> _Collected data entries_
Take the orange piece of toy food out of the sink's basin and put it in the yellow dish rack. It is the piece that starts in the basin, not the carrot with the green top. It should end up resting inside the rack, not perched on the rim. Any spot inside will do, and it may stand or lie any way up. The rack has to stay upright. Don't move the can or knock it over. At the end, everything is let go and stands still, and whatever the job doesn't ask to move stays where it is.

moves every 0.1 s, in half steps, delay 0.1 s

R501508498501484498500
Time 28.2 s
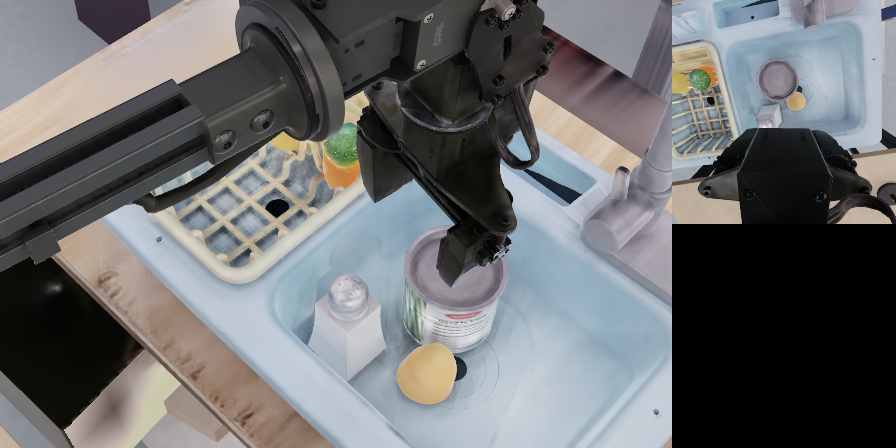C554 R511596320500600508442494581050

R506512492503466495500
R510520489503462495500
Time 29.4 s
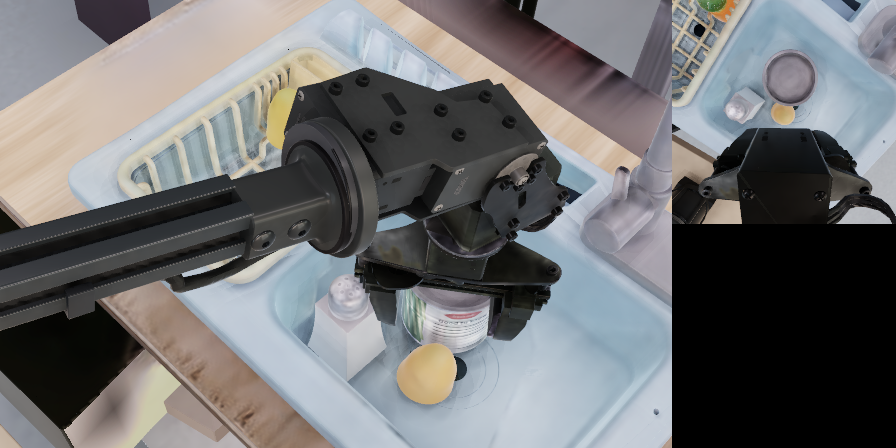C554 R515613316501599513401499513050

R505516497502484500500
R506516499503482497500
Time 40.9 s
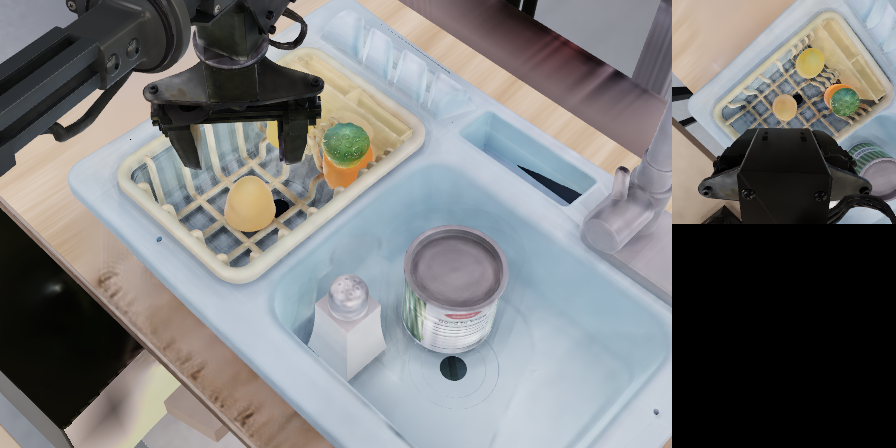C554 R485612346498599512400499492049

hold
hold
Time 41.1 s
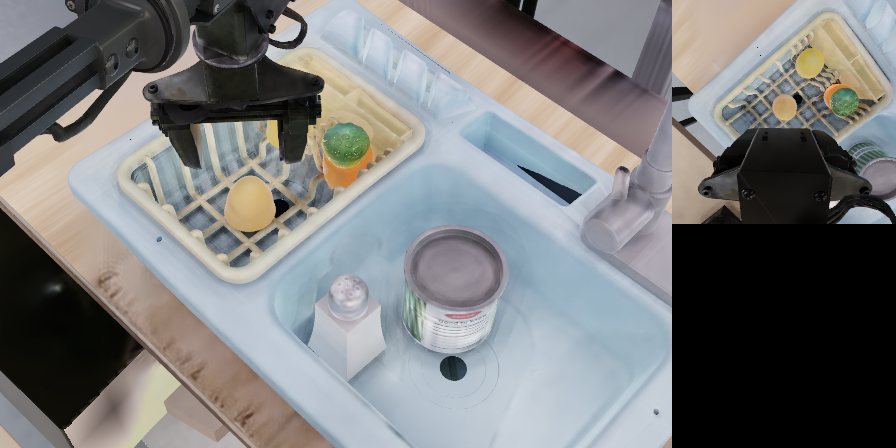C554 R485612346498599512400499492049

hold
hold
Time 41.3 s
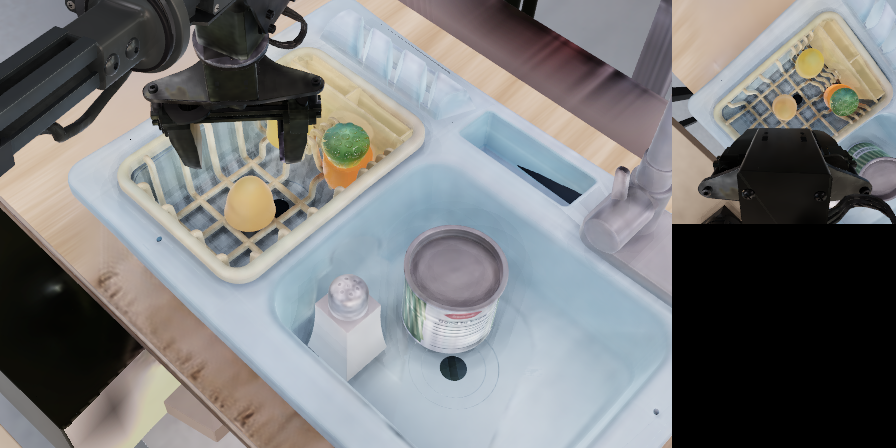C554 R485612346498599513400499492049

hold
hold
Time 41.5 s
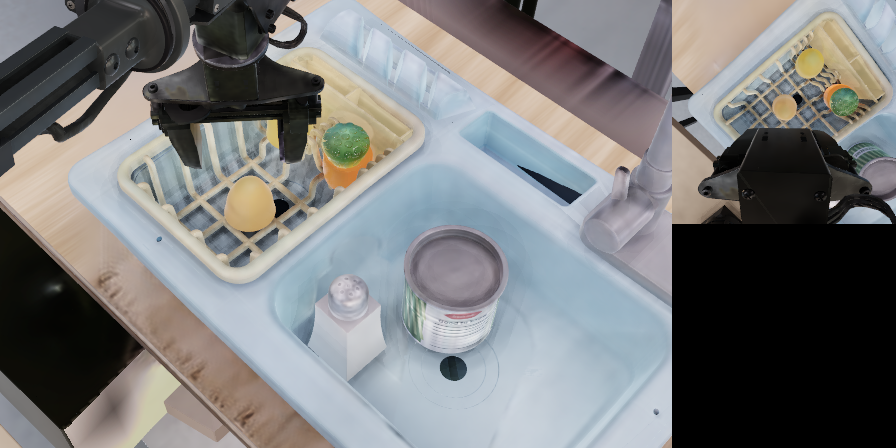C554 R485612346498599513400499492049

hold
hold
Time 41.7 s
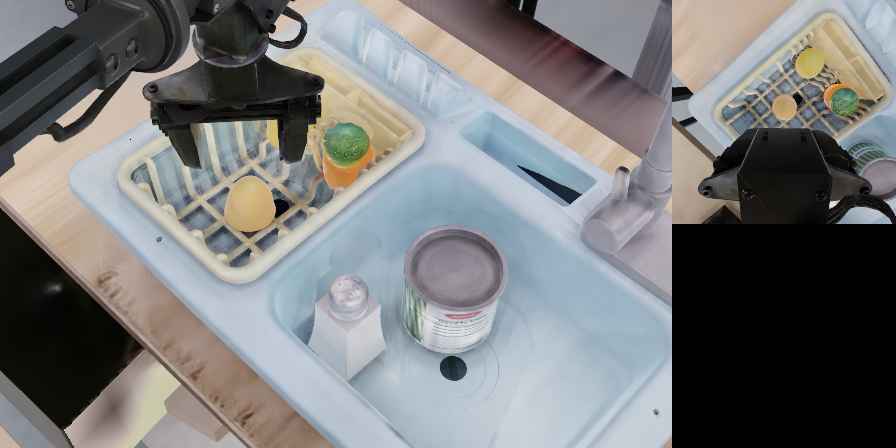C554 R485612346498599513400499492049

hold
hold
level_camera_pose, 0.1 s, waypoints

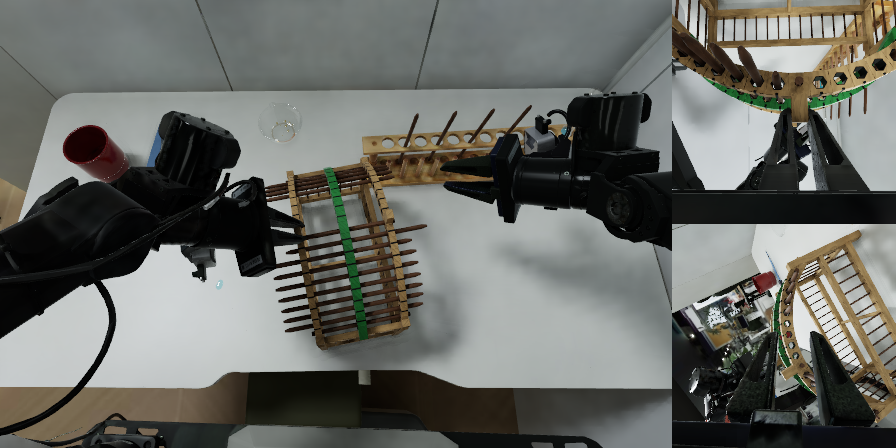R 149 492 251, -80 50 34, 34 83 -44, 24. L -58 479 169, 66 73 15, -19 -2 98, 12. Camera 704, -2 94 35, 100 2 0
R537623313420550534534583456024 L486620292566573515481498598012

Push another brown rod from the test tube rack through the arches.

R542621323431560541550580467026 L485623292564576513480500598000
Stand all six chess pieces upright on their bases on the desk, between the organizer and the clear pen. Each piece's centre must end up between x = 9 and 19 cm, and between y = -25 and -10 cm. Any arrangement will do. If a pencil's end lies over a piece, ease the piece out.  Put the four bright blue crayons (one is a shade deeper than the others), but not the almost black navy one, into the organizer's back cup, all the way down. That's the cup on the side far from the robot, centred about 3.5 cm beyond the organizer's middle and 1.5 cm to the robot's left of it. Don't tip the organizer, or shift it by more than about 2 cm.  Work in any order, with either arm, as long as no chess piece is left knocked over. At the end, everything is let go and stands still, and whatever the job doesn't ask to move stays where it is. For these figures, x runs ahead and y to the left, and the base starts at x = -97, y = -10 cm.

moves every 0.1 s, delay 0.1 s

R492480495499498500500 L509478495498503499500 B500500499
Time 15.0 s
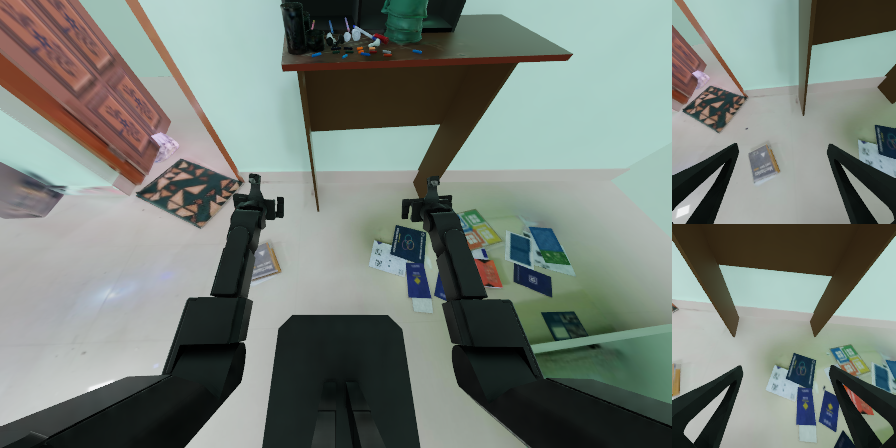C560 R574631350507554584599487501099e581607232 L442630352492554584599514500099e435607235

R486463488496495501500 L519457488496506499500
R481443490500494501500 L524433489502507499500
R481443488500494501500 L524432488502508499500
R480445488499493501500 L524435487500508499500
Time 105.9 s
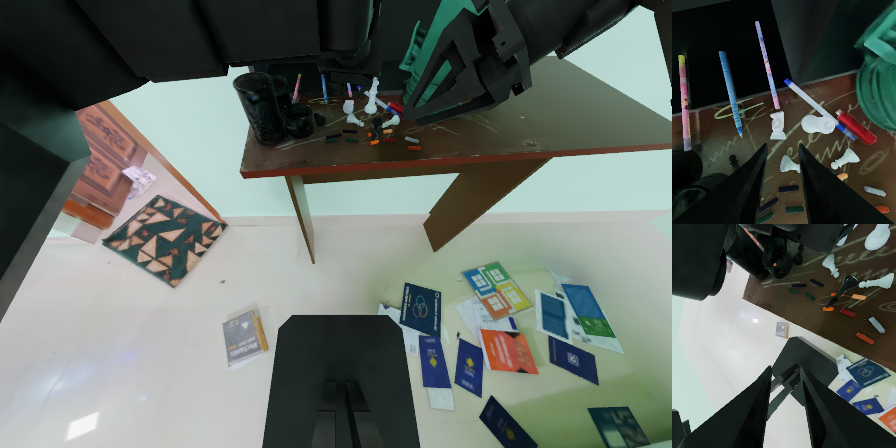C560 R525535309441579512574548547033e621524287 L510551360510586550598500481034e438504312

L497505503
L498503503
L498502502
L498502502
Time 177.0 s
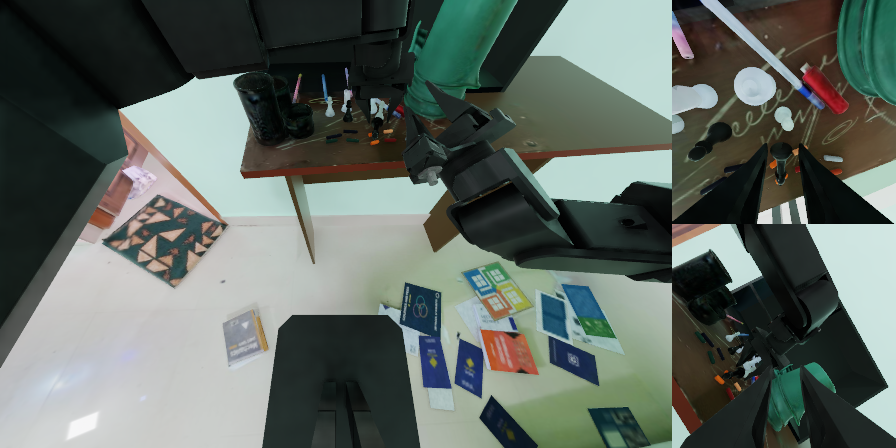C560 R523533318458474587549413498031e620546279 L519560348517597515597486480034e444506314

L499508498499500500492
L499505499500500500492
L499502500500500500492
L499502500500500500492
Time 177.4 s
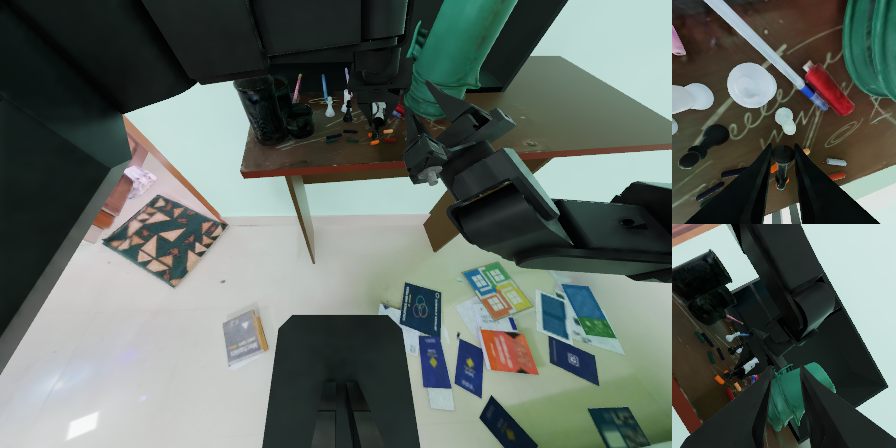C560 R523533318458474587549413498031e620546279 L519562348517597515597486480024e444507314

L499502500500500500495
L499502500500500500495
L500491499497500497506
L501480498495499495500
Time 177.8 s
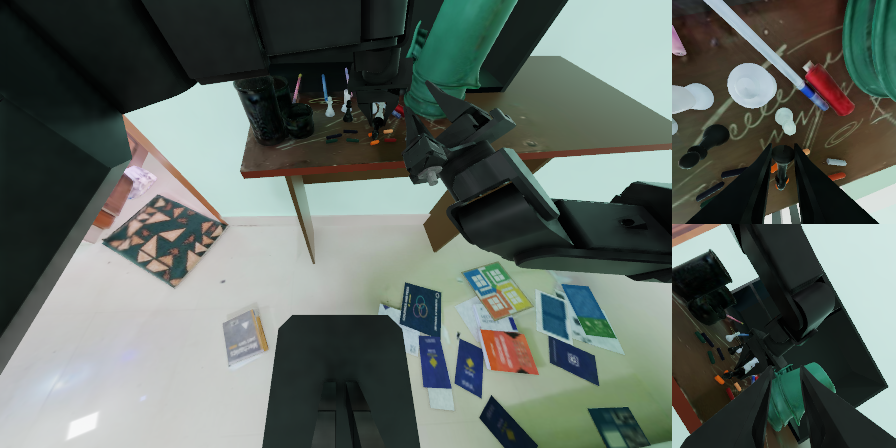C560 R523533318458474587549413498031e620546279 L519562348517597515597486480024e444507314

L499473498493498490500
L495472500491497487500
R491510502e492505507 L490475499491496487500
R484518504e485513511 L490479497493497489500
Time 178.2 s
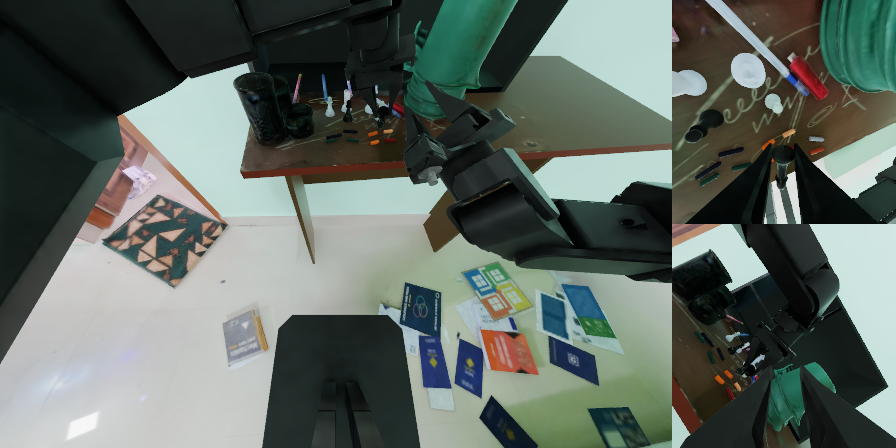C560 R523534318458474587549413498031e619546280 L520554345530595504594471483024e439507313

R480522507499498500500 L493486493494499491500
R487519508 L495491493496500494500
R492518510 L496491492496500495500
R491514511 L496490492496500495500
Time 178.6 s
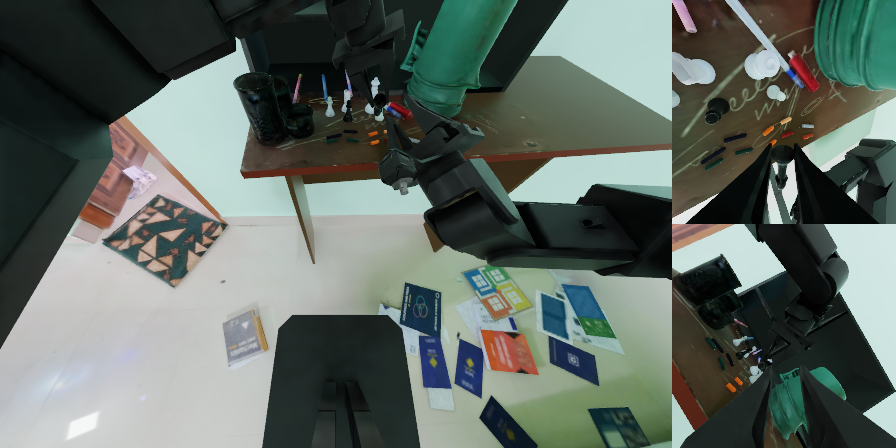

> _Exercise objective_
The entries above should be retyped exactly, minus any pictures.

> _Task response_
Take the orange piece of toy food out of the sink's basin and put it in the yellow dish rack. It is the piece that starts in the basin, not the carrot with the green top. It should end up resting inside the rack, not perched on the rim. Any spot inside will do, and it may stand or lie any way up. The rack has to stay upright. Don't move the can or knock it over. At the end, everything is let go and stands still, and whatever the job doesn't ask to move stays where it is.

moves every 0.1 s, in half steps, delay 0.1 s

R501508498501484498500
Time 28.2 s
C554 R511596320500600508442494581050

R506512492503466495500
R510520489503462495500
Time 29.4 s
C554 R515613316501599513401499513050

R505516497502484500500
R506516499503482497500
Time 40.9 s
C554 R485612346498599512400499492049

hold
hold
Time 41.1 s
C554 R485612346498599512400499492049

hold
hold
Time 41.3 s
C554 R485612346498599513400499492049

hold
hold
Time 41.5 s
C554 R485612346498599513400499492049

hold
hold
Time 41.7 s
C554 R485612346498599513400499492049

hold
hold
level_camera_pose, 0.1 s, waypoints

R 149 492 251, -80 50 34, 34 83 -44, 24. L -58 479 169, 66 73 15, -19 -2 98, 12. Camera 704, -2 94 35, 100 2 0
R537623313420550534534583456024 L486620292566573515481498598012

Push another brown rod from the test tube rack through the arches.

R542621323431560541550580467026 L485623292564576513480500598000
Stand all six chess pieces upright on their bases on the desk, between the organizer and the clear pen. Each piece's centre must end up between x = 9 and 19 cm, and between y = -25 and -10 cm. Any arrangement will do. If a pencil's end lies over a piece, ease the piece out.  Put the four bright blue crayons (one is a shade deeper than the others), but not the almost black navy one, into the organizer's back cup, all the way down. That's the cup on the side far from the robot, centred about 3.5 cm beyond the organizer's middle and 1.5 cm to the robot's left of it. Don't tip the organizer, or shift it by more than about 2 cm.  Work in any order, with either arm, as long as no chess piece is left knocked over. At the end, everything is let go and stands still, and whatever the job doesn't ask to move stays where it is. For these figures, x runs ahead and y to the left, and the base starts at x = -97, y = -10 cm.

moves every 0.1 s, delay 0.1 s

R492480495499498500500 L509478495498503499500 B500500499
Time 15.0 s
C560 R574631350507554584599487501099e581607232 L442630352492554584599514500099e435607235

R486463488496495501500 L519457488496506499500
R481443490500494501500 L524433489502507499500
R481443488500494501500 L524432488502508499500
R480445488499493501500 L524435487500508499500
Time 105.9 s
C560 R525535309441579512574548547033e621524287 L510551360510586550598500481034e438504312

L497505503
L498503503
L498502502
L498502502
Time 177.0 s
C560 R523533318458474587549413498031e620546279 L519560348517597515597486480034e444506314

L499508498499500500492
L499505499500500500492
L499502500500500500492
L499502500500500500492
Time 177.4 s
C560 R523533318458474587549413498031e620546279 L519562348517597515597486480024e444507314

L499502500500500500495
L499502500500500500495
L500491499497500497506
L501480498495499495500
Time 177.8 s
C560 R523533318458474587549413498031e620546279 L519562348517597515597486480024e444507314

L499473498493498490500
L495472500491497487500
R491510502e492505507 L490475499491496487500
R484518504e485513511 L490479497493497489500
Time 178.2 s
C560 R523534318458474587549413498031e619546280 L520554345530595504594471483024e439507313

R480522507499498500500 L493486493494499491500
R487519508 L495491493496500494500
R492518510 L496491492496500495500
R491514511 L496490492496500495500
Time 178.6 s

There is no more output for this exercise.